Now an MIT student has invented a novel algorithm that produces a portamento effect between any two audio signals in real-time. In experiments, the algorithm seamlessly merged various audio clips, such as a piano note gliding into a human voice, and one song blending into another. His paper describing the algorithm won the “best student paper” award at the recent International Conference on Digital Audio Effects.
The algorithm relies on “optimal transport,” a geometry-based framework that determines the most efficient ways to move objects—or data points—between multiple origin and destination configurations. Formulated in the 1700s, the framework has been applied to supply chains, fluid dynamics, image alignment, 3-D modeling, computer graphics, and more.

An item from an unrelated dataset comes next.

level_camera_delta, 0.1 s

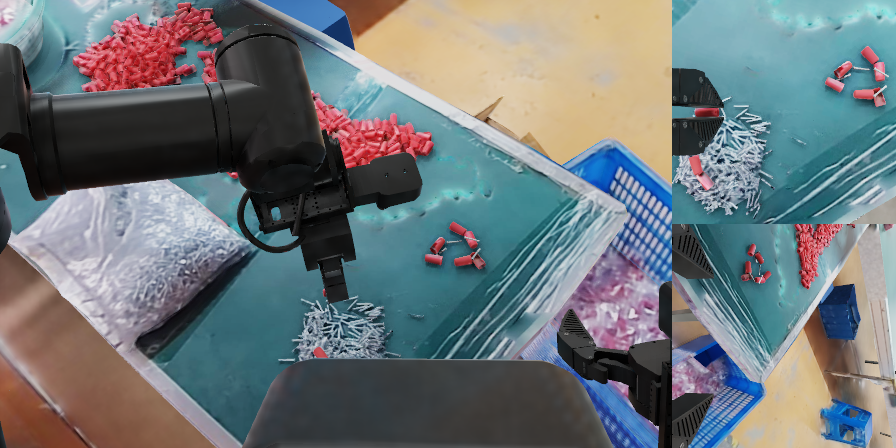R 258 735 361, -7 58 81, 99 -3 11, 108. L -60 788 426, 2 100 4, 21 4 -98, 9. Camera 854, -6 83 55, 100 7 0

In work that originated in a class project, Trevor Henderson, now a graduate student in computer science, applied optimal transport to interpolating audio signals—or blending one signal into another. The algorithm first breaks the audio signals into brief segments. Then, it finds the optimal way to move the pitches in each segment to pitches in the other signal, to produce the smooth glide of the portamento effect. The algorithm also includes specialized techniques to maintain the fidelity of the audio signal as it transitions.
“Optimal transport is used here to determine how to map pitches in one sound to the pitches in the other,” says Henderson, a classically trained organist who performs electronic music and has been a DJ on WMBR 88.1, MIT’s radio station. “If it’s transforming one chord into a chord with a different harmony, or with more notes, for instance, the notes will split from the first chord and find a position to seamlessly glide to in the other chord.”
According to Henderson, this is one of the first techniques to apply optimal transport to transforming audio signals. He has already used the algorithm to build equipment that seamlessly transitions between songs on his radio show. DJs could also use the equipment to transition between tracks during live performances. Other musicians might use it to blend instruments and voice on stage or in the studio.
Henderson’s co-author on the paper is Justin Solomon, an X-Consortium Career Development Assistant Professor in the Department of Electrical Engineering and Computer Science. Solomon—who also plays cello and piano—leads the Geometric Data Processing Group in the Computer Science and Artificial Intelligence Laboratory (CSAIL) and is a member of the Center for Computational Engineering.
Henderson took Solomon’s class, 6.838 (Shape Analysis), which tasks students with applying geometric tools like optimal transport to real-world applications. Student projects usually focus on 3-D shapes from virtual reality or computer graphics. So Henderson’s project came as a surprise to Solomon. “Trevor saw an abstract connection between geometry and moving frequencies around in audio signals to create a portamento effect,” Solomon says. “He was in and out of my office all semester with DJ equipment. It wasn’t what I expected to see, but it was pretty entertaining.”